As mentioned above, any GGD command that can use the --prefix parameter can be used with meta-recipes.

Therefore, one can install and access the data files of a ID specific meta-recipe in an environment that is different then the active one. Additionally, a meta-recipes metadata can be accessed in a different environment using ggd pkg-info with the --prefix parameter.

Creating and Testing meta-recipes

Creating and testing a meta-recipe is similar to a normal recipe. However, meta-recipes required more detail within the data curation script(s).

For more information about creating and testing a meta-recipe see Creating a ggd meta-recipe.

Meta-Recipe Caveats

  1. GGD currently only allows a single meta-recipe to be installed at a time. Therefore, if more than one meta-recipe needs to be installed each one would need to be installed separately.
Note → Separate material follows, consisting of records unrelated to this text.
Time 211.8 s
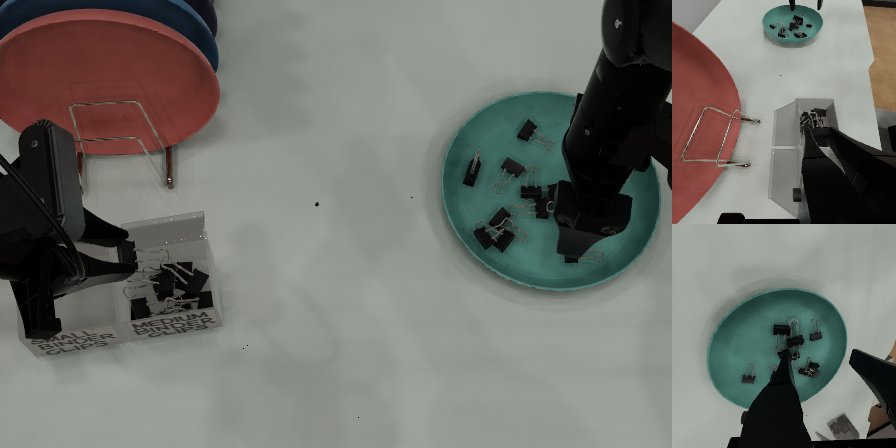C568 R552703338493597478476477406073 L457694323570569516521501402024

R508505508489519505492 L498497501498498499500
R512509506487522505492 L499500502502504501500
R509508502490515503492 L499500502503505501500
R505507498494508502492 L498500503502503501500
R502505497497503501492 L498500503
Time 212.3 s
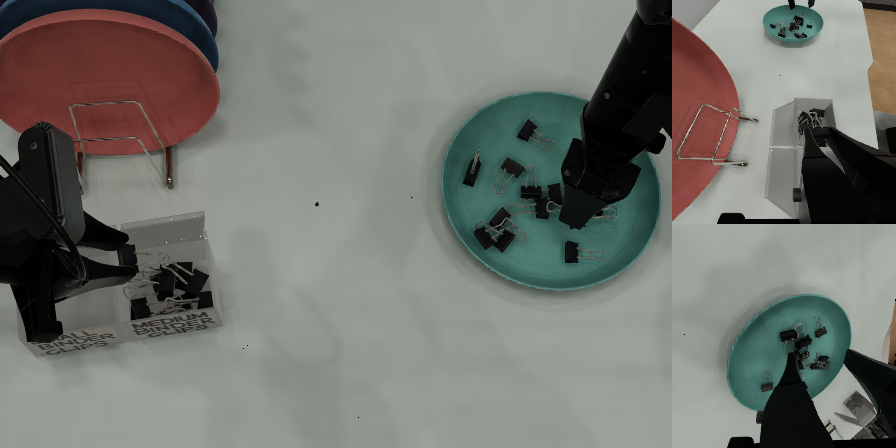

  2. GGD does not cache meta-recipes. Therefore, if the database maintainer were to change/update ID specific data files, GGD would not be able to reproduce data prior to the change. Additionally, meta-recipes do not get the installation speed up other general GGD recipes get.

  3. GGD does not check the contents of installed data files for ID specific meta-recipes using md5 checksums as it does with normal GGD recipes. This is because database like GEO do not provide md5sum hash values for data hosted on their site. Therefore, GGD would have to precompute md5sum values for every single possible file that could be downloaded. These md5sum hash values could potentially become stale very quickly with the possibility of database maintainers add/updating/changing the hosted data. If a database provider does provide md5sums for data hosted on their site, the meta-recipe itself could implement a checksum, however, currently GGD does not plan to implement md5sum checking of data files for ID specific meta-recipes.